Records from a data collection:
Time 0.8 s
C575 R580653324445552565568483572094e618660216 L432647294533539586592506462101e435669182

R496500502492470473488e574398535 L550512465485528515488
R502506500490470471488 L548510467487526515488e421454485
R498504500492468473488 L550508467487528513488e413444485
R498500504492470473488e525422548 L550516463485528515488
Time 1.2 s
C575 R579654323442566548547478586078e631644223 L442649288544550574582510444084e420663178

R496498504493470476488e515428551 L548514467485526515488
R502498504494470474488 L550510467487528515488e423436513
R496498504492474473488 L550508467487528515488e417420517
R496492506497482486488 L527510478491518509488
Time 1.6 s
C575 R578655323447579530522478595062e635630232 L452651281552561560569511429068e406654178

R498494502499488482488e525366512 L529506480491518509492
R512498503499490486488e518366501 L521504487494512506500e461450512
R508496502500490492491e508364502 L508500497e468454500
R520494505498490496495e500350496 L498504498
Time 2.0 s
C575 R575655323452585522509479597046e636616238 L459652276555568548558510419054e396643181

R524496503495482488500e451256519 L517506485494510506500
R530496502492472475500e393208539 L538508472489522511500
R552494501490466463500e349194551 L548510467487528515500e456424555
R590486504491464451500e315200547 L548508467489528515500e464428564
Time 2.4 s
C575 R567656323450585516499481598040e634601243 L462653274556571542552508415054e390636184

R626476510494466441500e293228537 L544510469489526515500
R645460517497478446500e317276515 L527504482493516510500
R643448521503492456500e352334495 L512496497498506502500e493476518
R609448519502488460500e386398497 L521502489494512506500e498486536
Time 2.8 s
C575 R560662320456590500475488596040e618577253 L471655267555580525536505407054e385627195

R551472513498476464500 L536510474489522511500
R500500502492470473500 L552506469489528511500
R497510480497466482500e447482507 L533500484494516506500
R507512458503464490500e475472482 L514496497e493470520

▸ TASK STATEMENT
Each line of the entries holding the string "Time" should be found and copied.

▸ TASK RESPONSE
Time 0.8 s
Time 1.2 s
Time 1.6 s
Time 2.0 s
Time 2.4 s
Time 2.8 s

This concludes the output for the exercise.